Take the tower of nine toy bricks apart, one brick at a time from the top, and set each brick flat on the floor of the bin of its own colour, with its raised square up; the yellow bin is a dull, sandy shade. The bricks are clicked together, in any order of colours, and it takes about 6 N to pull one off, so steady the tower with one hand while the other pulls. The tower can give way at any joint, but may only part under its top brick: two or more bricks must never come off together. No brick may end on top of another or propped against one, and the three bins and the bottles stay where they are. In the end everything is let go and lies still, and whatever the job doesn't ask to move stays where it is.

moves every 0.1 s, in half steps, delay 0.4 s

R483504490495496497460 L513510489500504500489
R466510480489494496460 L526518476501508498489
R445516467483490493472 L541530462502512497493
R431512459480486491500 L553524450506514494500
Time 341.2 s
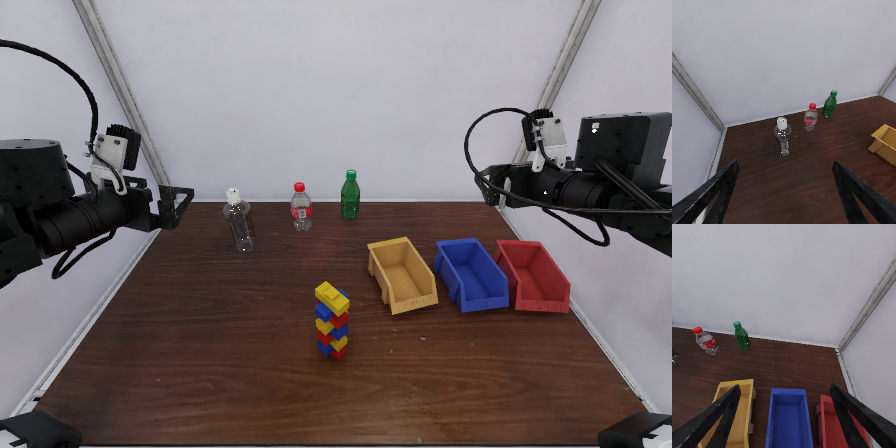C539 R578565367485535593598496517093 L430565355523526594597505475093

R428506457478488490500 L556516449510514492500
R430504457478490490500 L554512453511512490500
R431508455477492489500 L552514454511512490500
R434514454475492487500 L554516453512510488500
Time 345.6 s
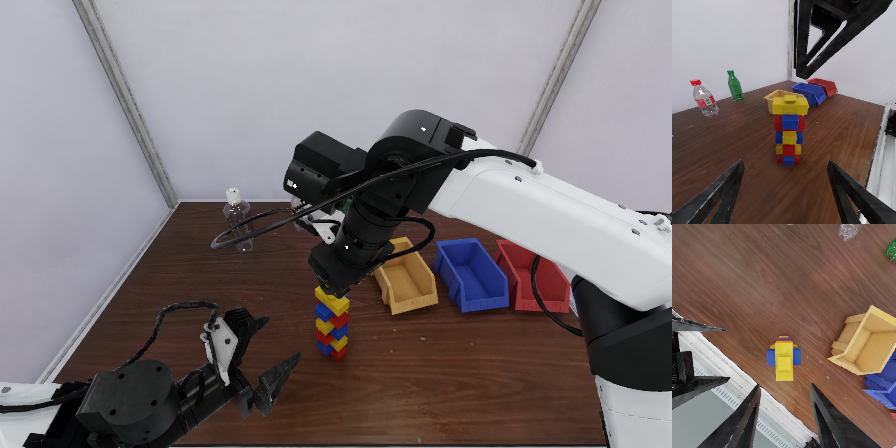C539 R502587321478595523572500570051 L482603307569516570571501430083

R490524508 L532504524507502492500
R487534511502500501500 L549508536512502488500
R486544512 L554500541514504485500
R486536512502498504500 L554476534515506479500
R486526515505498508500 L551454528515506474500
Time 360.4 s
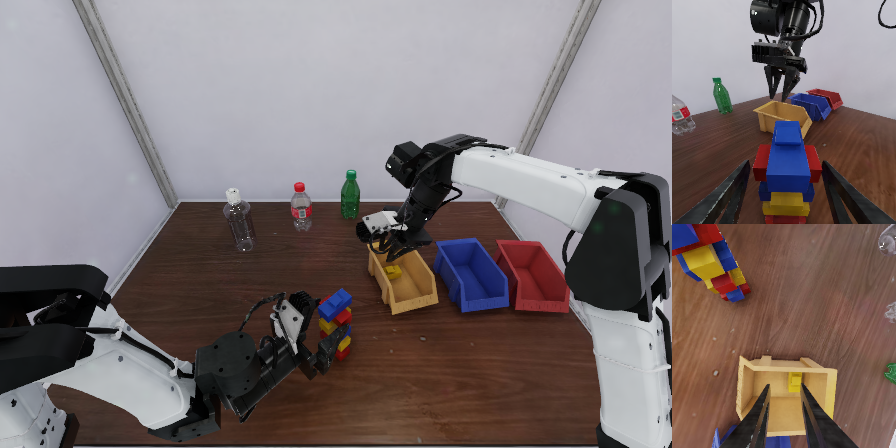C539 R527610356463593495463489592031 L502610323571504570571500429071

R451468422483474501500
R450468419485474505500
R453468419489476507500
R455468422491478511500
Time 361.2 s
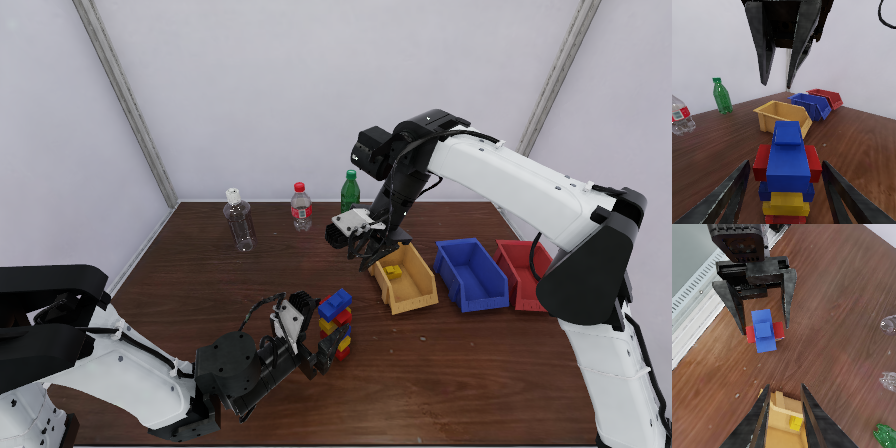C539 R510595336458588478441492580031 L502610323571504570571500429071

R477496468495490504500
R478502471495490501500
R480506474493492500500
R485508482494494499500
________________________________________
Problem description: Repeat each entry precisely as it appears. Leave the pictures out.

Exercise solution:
Take the tower of nine toy bricks apart, one brick at a time from the top, and set each brick flat on the floor of the bin of its own colour, with its raised square up; the yellow bin is a dull, sandy shade. The bricks are clicked together, in any order of colours, and it takes about 6 N to pull one off, so steady the tower with one hand while the other pulls. The tower can give way at any joint, but may only part under its top brick: two or more bricks must never come off together. No brick may end on top of another or propped against one, and the three bins and the bottles stay where they are. In the end everything is let go and lies still, and whatever the job doesn't ask to move stays where it is.

moves every 0.1 s, in half steps, delay 0.4 s

R483504490495496497460 L513510489500504500489
R466510480489494496460 L526518476501508498489
R445516467483490493472 L541530462502512497493
R431512459480486491500 L553524450506514494500
Time 341.2 s
C539 R578565367485535593598496517093 L430565355523526594597505475093

R428506457478488490500 L556516449510514492500
R430504457478490490500 L554512453511512490500
R431508455477492489500 L552514454511512490500
R434514454475492487500 L554516453512510488500
Time 345.6 s
C539 R502587321478595523572500570051 L482603307569516570571501430083

R490524508 L532504524507502492500
R487534511502500501500 L549508536512502488500
R486544512 L554500541514504485500
R486536512502498504500 L554476534515506479500
R486526515505498508500 L551454528515506474500
Time 360.4 s
C539 R527610356463593495463489592031 L502610323571504570571500429071

R451468422483474501500
R450468419485474505500
R453468419489476507500
R455468422491478511500
Time 361.2 s
C539 R510595336458588478441492580031 L502610323571504570571500429071

R477496468495490504500
R478502471495490501500
R480506474493492500500
R485508482494494499500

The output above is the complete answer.